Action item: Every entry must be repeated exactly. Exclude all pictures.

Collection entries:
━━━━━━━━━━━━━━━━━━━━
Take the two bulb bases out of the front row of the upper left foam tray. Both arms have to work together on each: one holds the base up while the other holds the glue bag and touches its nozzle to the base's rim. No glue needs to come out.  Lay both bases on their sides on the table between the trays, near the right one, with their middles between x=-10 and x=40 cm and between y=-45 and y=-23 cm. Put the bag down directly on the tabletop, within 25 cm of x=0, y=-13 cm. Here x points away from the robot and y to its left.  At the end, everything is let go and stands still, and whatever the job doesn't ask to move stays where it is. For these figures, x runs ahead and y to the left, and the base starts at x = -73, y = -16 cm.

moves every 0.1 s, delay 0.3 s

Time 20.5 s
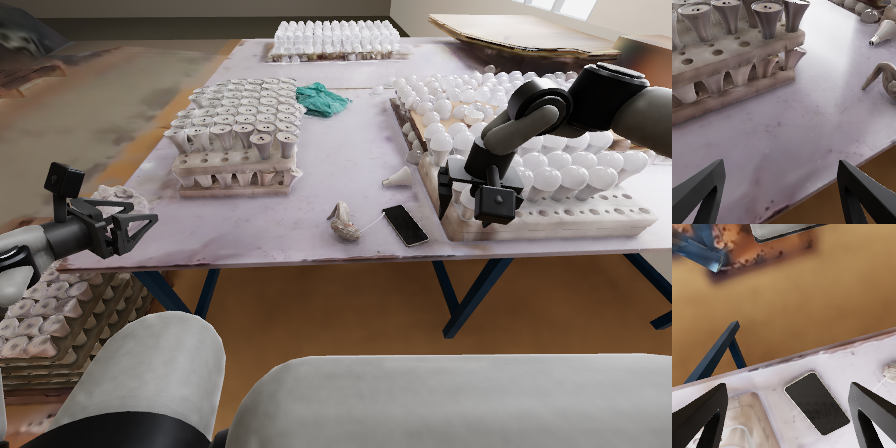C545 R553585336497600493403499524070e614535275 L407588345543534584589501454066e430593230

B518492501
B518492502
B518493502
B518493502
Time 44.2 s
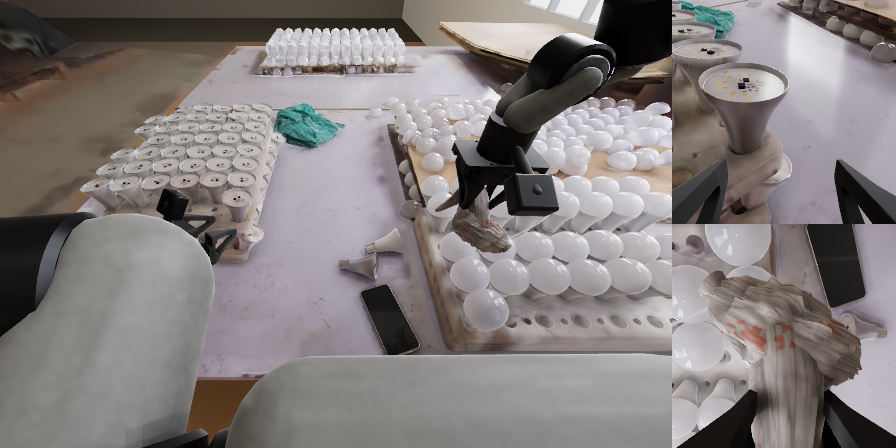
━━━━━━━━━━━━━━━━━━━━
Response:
Take the two bulb bases out of the front row of the upper left foam tray. Both arms have to work together on each: one holds the base up while the other holds the glue bag and touches its nozzle to the base's rim. No glue needs to come out.  Lay both bases on their sides on the table between the trays, near the right one, with their middles between x=-10 and x=40 cm and between y=-45 and y=-23 cm. Put the bag down directly on the tabletop, within 25 cm of x=0, y=-13 cm. Here x points away from the robot and y to its left.  At the end, everything is let go and stands still, and whatever the job doesn't ask to move stays where it is. For these figures, x runs ahead and y to the left, and the base starts at x = -73, y = -16 cm.

moves every 0.1 s, delay 0.3 s

Time 20.5 s
C545 R553585336497600493403499524070e614535275 L407588345543534584589501454066e430593230

B518492501
B518492502
B518493502
B518493502
Time 44.2 s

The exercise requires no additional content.